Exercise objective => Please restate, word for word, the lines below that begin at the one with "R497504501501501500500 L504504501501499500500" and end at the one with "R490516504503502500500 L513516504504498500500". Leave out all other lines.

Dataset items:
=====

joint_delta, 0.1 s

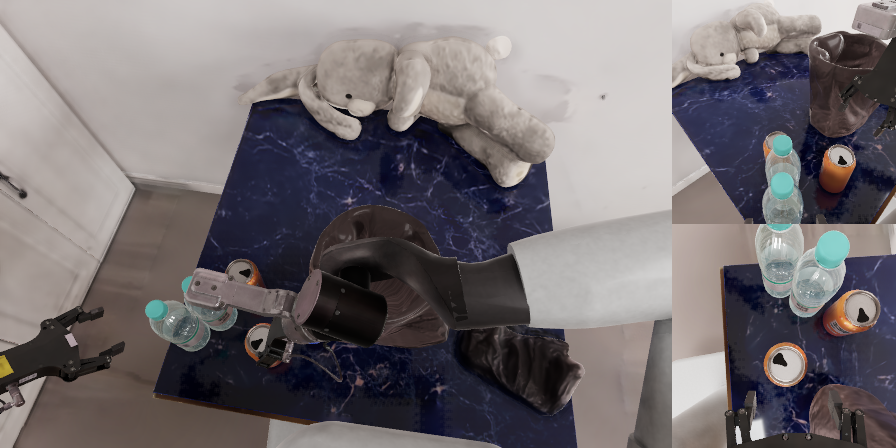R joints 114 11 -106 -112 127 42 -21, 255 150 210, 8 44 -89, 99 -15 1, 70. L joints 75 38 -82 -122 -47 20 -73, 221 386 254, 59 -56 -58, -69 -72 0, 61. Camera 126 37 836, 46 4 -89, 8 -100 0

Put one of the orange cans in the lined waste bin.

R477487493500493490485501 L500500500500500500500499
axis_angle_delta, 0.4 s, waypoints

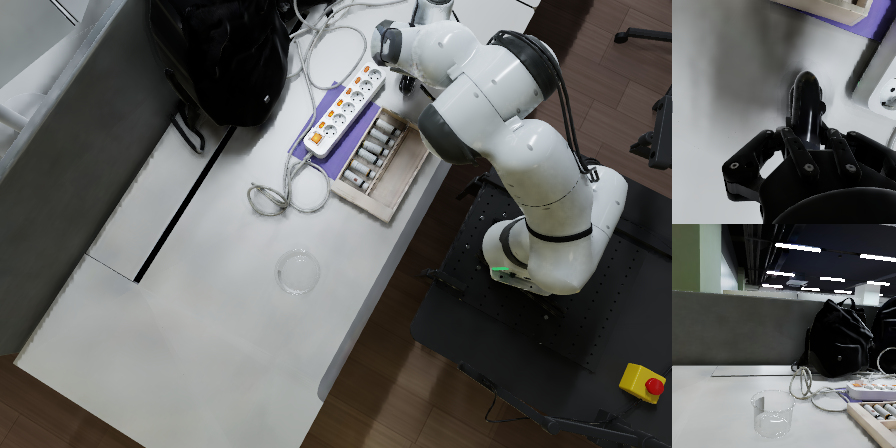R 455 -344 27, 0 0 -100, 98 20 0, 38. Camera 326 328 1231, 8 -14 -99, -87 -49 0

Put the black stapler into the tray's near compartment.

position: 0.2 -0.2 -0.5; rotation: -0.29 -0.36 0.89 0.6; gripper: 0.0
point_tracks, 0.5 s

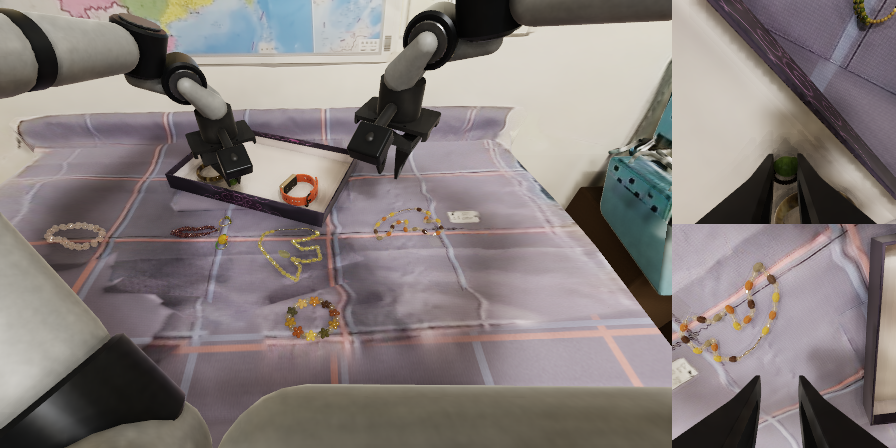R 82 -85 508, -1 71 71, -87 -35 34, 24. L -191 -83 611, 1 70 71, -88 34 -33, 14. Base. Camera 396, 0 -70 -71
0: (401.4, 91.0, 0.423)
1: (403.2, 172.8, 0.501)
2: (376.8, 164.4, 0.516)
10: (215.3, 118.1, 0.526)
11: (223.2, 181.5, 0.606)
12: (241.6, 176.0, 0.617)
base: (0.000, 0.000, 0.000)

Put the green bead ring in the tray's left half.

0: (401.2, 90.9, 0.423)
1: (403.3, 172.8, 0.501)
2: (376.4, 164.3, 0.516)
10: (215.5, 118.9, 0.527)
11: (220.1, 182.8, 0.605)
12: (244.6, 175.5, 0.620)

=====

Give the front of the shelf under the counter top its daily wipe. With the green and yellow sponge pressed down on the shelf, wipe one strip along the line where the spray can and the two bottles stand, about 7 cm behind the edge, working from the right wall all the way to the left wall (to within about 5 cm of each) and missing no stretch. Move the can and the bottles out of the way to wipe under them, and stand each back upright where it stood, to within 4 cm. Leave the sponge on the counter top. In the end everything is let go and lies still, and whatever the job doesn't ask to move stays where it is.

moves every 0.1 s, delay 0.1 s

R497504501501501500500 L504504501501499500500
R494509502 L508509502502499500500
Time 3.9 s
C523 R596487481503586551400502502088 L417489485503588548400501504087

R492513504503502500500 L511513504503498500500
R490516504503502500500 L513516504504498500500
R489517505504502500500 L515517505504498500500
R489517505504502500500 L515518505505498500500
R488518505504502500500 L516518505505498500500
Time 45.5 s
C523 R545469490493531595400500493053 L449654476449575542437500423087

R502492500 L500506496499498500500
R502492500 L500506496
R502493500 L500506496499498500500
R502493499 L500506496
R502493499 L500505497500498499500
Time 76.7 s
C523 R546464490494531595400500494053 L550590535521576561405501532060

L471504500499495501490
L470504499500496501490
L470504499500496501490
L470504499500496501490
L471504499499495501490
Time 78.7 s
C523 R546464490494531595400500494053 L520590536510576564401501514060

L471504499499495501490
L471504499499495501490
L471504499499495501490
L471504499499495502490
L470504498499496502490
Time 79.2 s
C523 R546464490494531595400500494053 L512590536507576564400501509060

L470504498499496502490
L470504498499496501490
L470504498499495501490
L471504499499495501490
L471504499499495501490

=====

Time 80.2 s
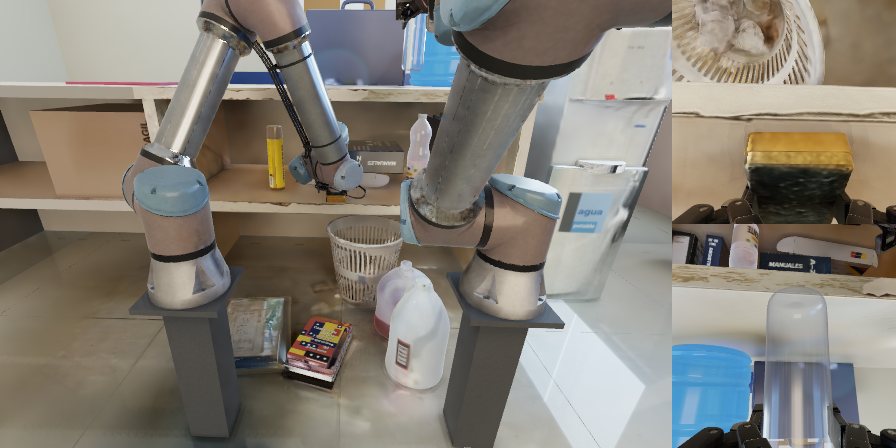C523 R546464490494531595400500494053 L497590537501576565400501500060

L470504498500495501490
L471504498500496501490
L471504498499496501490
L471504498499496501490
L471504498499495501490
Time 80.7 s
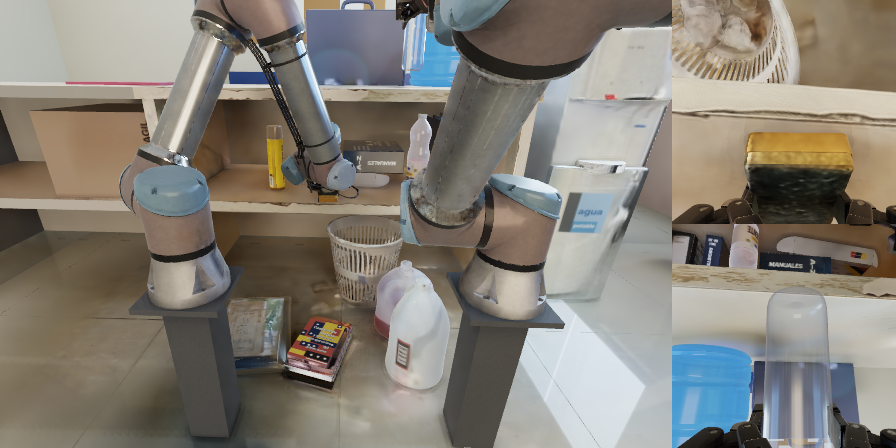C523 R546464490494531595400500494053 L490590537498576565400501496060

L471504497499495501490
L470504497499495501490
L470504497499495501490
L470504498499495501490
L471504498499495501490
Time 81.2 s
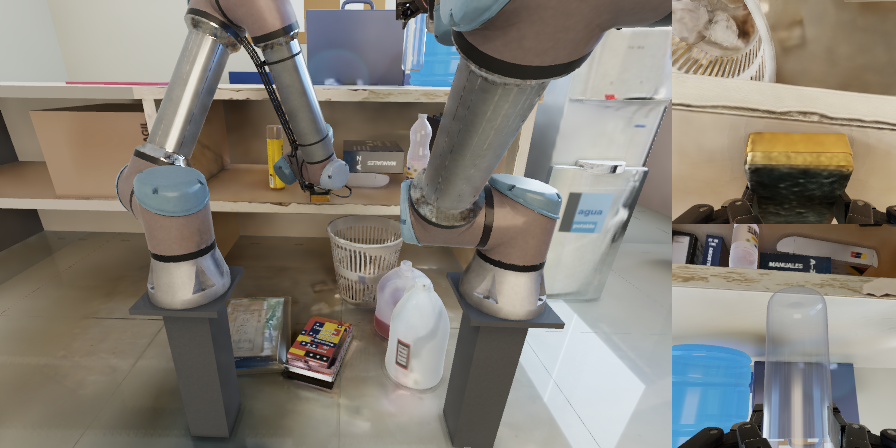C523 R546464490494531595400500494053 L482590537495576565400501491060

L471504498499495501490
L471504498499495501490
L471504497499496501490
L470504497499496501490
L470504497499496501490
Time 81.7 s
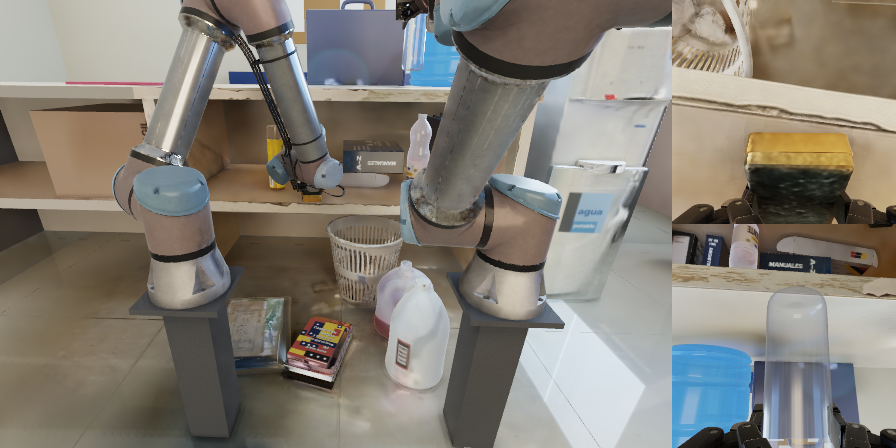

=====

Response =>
R497504501501501500500 L504504501501499500500
R494509502 L508509502502499500500
Time 3.9 s
C523 R596487481503586551400502502088 L417489485503588548400501504087

R492513504503502500500 L511513504503498500500
R490516504503502500500 L513516504504498500500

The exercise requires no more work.